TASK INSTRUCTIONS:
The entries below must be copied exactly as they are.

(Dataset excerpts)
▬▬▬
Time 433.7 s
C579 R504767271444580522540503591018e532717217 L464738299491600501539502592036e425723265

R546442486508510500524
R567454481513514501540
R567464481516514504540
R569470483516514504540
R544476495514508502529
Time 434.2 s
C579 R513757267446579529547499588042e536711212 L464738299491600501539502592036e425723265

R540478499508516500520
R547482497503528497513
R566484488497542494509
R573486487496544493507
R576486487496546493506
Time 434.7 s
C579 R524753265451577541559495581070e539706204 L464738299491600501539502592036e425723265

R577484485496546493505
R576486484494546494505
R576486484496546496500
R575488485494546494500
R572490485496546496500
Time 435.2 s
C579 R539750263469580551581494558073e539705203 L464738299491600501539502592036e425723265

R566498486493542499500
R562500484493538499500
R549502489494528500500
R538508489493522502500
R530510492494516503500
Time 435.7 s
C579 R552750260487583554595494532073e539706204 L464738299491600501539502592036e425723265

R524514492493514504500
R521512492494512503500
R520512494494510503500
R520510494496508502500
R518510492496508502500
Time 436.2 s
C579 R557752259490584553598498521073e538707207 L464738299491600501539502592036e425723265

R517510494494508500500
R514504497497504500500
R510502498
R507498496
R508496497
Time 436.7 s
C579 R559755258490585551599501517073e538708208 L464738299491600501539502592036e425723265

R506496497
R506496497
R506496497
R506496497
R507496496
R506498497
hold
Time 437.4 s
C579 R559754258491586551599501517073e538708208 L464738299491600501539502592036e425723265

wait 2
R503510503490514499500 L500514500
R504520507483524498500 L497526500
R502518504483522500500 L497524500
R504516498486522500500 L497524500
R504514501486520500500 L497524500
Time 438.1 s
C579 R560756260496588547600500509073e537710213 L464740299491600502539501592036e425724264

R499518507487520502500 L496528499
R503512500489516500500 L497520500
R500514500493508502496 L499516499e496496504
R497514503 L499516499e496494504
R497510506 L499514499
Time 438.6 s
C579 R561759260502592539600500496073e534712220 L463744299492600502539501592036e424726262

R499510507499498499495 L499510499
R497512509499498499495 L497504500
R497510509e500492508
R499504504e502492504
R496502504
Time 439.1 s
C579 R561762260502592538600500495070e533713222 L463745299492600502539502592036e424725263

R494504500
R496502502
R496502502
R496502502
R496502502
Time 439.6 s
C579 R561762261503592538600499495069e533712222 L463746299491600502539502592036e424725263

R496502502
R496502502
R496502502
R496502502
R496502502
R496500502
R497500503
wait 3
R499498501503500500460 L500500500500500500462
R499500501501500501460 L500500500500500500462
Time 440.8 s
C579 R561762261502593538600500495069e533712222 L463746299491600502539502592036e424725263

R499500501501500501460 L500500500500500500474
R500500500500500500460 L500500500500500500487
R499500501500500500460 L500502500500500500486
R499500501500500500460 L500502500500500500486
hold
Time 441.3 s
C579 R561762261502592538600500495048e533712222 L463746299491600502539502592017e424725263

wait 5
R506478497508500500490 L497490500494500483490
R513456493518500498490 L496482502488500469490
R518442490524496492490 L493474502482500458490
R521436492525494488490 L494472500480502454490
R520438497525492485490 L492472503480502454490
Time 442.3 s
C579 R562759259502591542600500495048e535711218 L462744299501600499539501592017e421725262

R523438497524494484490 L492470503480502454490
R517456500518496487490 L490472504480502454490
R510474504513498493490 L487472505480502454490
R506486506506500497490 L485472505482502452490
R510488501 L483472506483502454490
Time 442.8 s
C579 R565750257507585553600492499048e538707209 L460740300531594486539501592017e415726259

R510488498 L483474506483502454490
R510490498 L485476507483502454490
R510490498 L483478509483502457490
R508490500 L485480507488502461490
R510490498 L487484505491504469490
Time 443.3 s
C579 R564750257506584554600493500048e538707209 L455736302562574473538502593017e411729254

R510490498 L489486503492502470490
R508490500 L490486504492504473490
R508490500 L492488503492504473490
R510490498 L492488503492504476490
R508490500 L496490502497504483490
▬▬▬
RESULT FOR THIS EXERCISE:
Time 433.7 s
C579 R504767271444580522540503591018e532717217 L464738299491600501539502592036e425723265

R546442486508510500524
R567454481513514501540
R567464481516514504540
R569470483516514504540
R544476495514508502529
Time 434.2 s
C579 R513757267446579529547499588042e536711212 L464738299491600501539502592036e425723265

R540478499508516500520
R547482497503528497513
R566484488497542494509
R573486487496544493507
R576486487496546493506
Time 434.7 s
C579 R524753265451577541559495581070e539706204 L464738299491600501539502592036e425723265

R577484485496546493505
R576486484494546494505
R576486484496546496500
R575488485494546494500
R572490485496546496500
Time 435.2 s
C579 R539750263469580551581494558073e539705203 L464738299491600501539502592036e425723265

R566498486493542499500
R562500484493538499500
R549502489494528500500
R538508489493522502500
R530510492494516503500
Time 435.7 s
C579 R552750260487583554595494532073e539706204 L464738299491600501539502592036e425723265

R524514492493514504500
R521512492494512503500
R520512494494510503500
R520510494496508502500
R518510492496508502500
Time 436.2 s
C579 R557752259490584553598498521073e538707207 L464738299491600501539502592036e425723265

R517510494494508500500
R514504497497504500500
R510502498
R507498496
R508496497
Time 436.7 s
C579 R559755258490585551599501517073e538708208 L464738299491600501539502592036e425723265

R506496497
R506496497
R506496497
R506496497
R507496496
R506498497
hold
Time 437.4 s
C579 R559754258491586551599501517073e538708208 L464738299491600501539502592036e425723265

wait 2
R503510503490514499500 L500514500
R504520507483524498500 L497526500
R502518504483522500500 L497524500
R504516498486522500500 L497524500
R504514501486520500500 L497524500
Time 438.1 s
C579 R560756260496588547600500509073e537710213 L464740299491600502539501592036e425724264

R499518507487520502500 L496528499
R503512500489516500500 L497520500
R500514500493508502496 L499516499e496496504
R497514503 L499516499e496494504
R497510506 L499514499
Time 438.6 s
C579 R561759260502592539600500496073e534712220 L463744299492600502539501592036e424726262

R499510507499498499495 L499510499
R497512509499498499495 L497504500
R497510509e500492508
R499504504e502492504
R496502504
Time 439.1 s
C579 R561762260502592538600500495070e533713222 L463745299492600502539502592036e424725263

R494504500
R496502502
R496502502
R496502502
R496502502
Time 439.6 s
C579 R561762261503592538600499495069e533712222 L463746299491600502539502592036e424725263

R496502502
R496502502
R496502502
R496502502
R496502502
R496500502
R497500503
wait 3
R499498501503500500460 L500500500500500500462
R499500501501500501460 L500500500500500500462
Time 440.8 s
C579 R561762261502593538600500495069e533712222 L463746299491600502539502592036e424725263

R499500501501500501460 L500500500500500500474
R500500500500500500460 L500500500500500500487
R499500501500500500460 L500502500500500500486
R499500501500500500460 L500502500500500500486
hold
Time 441.3 s
C579 R561762261502592538600500495048e533712222 L463746299491600502539502592017e424725263

wait 5
R506478497508500500490 L497490500494500483490
R513456493518500498490 L496482502488500469490
R518442490524496492490 L493474502482500458490
R521436492525494488490 L494472500480502454490
R520438497525492485490 L492472503480502454490
Time 442.3 s
C579 R562759259502591542600500495048e535711218 L462744299501600499539501592017e421725262

R523438497524494484490 L492470503480502454490
R517456500518496487490 L490472504480502454490
R510474504513498493490 L487472505480502454490
R506486506506500497490 L485472505482502452490
R510488501 L483472506483502454490
Time 442.8 s
C579 R565750257507585553600492499048e538707209 L460740300531594486539501592017e415726259

R510488498 L483474506483502454490
R510490498 L485476507483502454490
R510490498 L483478509483502457490
R508490500 L485480507488502461490
R510490498 L487484505491504469490
Time 443.3 s
C579 R564750257506584554600493500048e538707209 L455736302562574473538502593017e411729254

R510490498 L489486503492502470490
R508490500 L490486504492504473490
R508490500 L492488503492504473490
R510490498 L492488503492504476490
R508490500 L496490502497504483490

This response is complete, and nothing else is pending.